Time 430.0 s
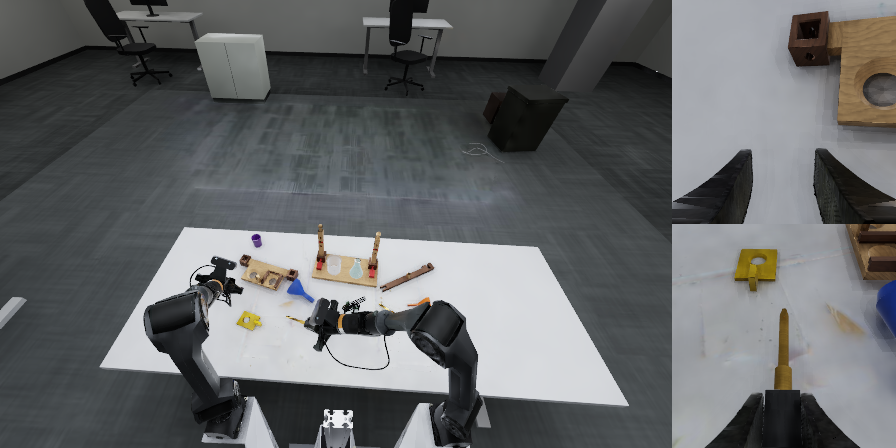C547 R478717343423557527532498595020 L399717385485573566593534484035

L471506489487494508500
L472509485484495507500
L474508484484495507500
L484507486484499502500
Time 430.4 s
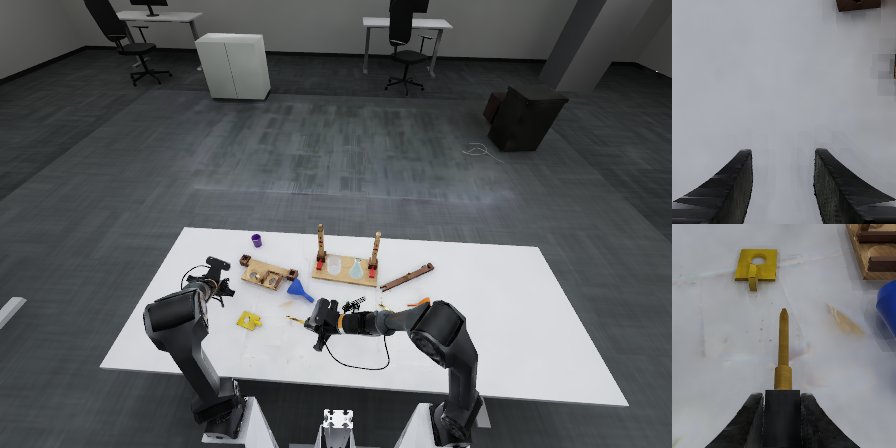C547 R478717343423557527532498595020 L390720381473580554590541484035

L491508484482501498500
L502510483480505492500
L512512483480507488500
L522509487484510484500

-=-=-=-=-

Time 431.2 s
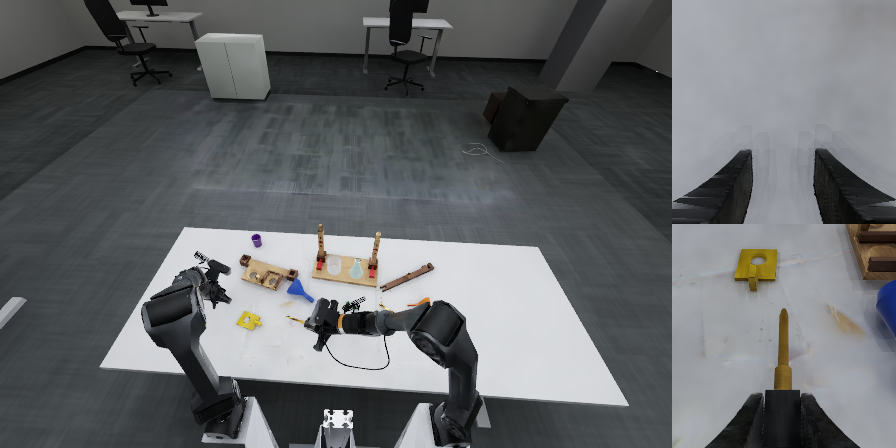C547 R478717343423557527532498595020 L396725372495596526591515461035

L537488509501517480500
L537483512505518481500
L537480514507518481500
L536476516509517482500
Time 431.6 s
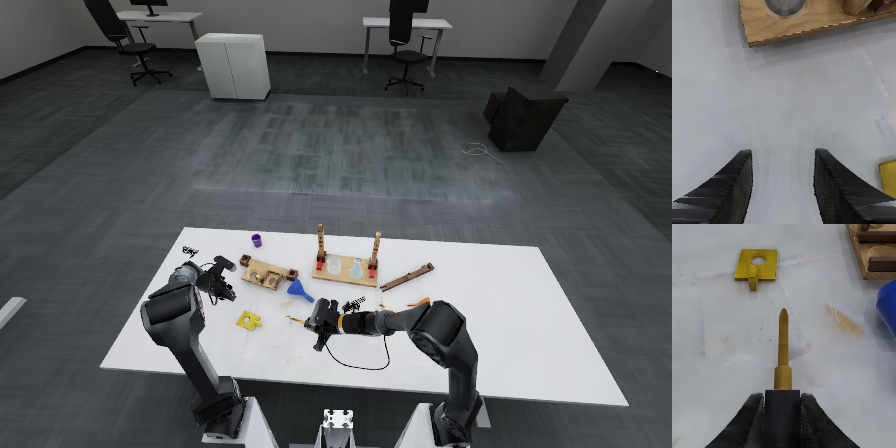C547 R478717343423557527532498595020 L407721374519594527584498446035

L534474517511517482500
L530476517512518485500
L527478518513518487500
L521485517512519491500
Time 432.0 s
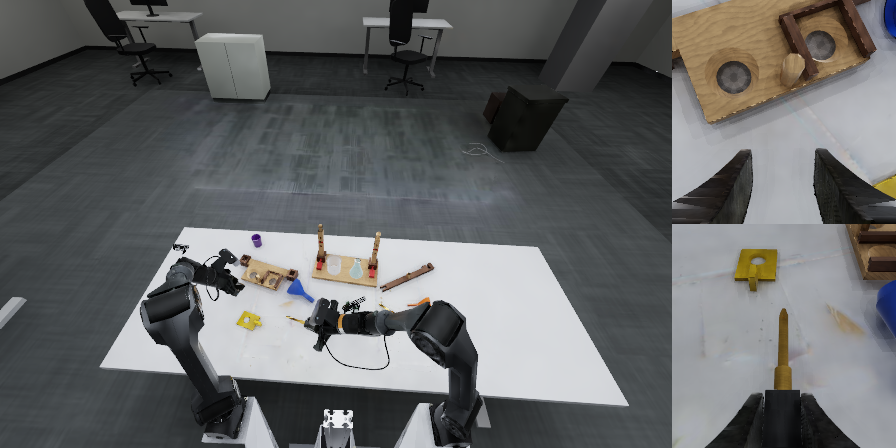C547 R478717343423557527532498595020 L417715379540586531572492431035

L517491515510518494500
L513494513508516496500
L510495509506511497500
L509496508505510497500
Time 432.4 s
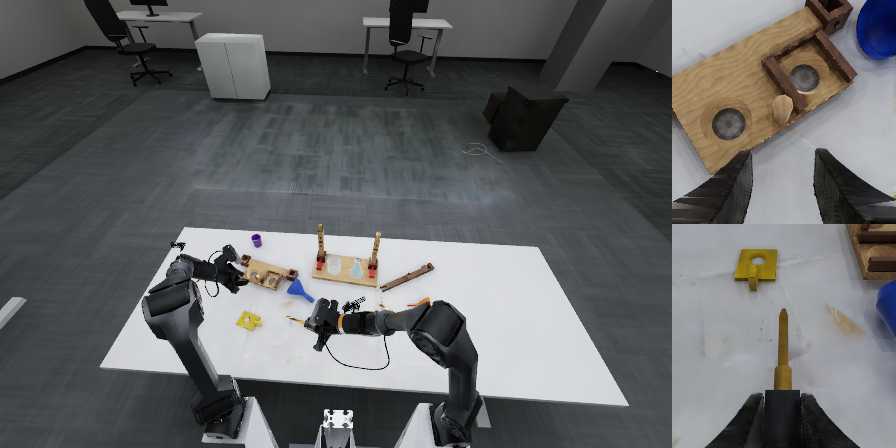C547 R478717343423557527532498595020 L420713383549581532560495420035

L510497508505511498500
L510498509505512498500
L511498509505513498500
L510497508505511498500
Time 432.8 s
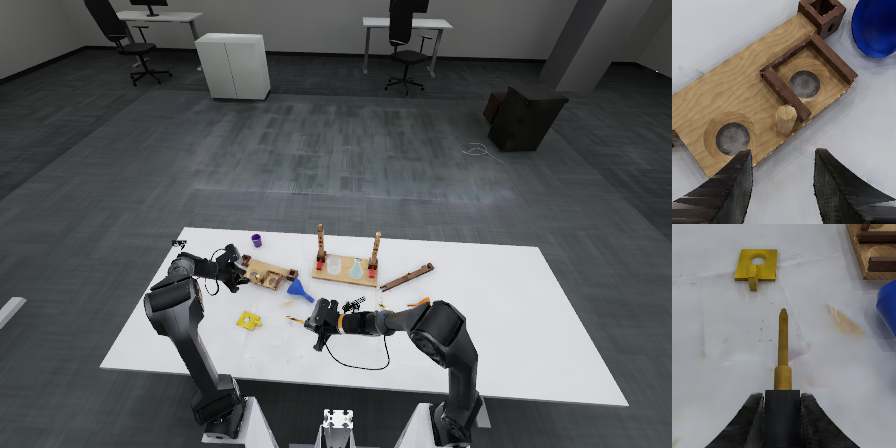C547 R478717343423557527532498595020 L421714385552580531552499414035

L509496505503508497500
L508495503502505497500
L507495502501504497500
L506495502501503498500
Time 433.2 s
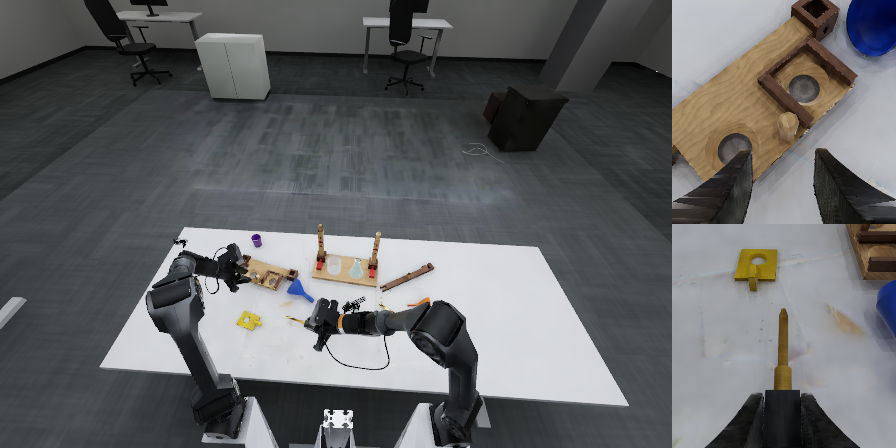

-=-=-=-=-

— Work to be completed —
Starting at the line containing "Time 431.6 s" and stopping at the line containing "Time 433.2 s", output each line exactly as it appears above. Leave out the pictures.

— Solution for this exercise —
Time 431.6 s
C547 R478717343423557527532498595020 L407721374519594527584498446035

L534474517511517482500
L530476517512518485500
L527478518513518487500
L521485517512519491500
Time 432.0 s
C547 R478717343423557527532498595020 L417715379540586531572492431035

L517491515510518494500
L513494513508516496500
L510495509506511497500
L509496508505510497500
Time 432.4 s
C547 R478717343423557527532498595020 L420713383549581532560495420035

L510497508505511498500
L510498509505512498500
L511498509505513498500
L510497508505511498500
Time 432.8 s
C547 R478717343423557527532498595020 L421714385552580531552499414035

L509496505503508497500
L508495503502505497500
L507495502501504497500
L506495502501503498500
Time 433.2 s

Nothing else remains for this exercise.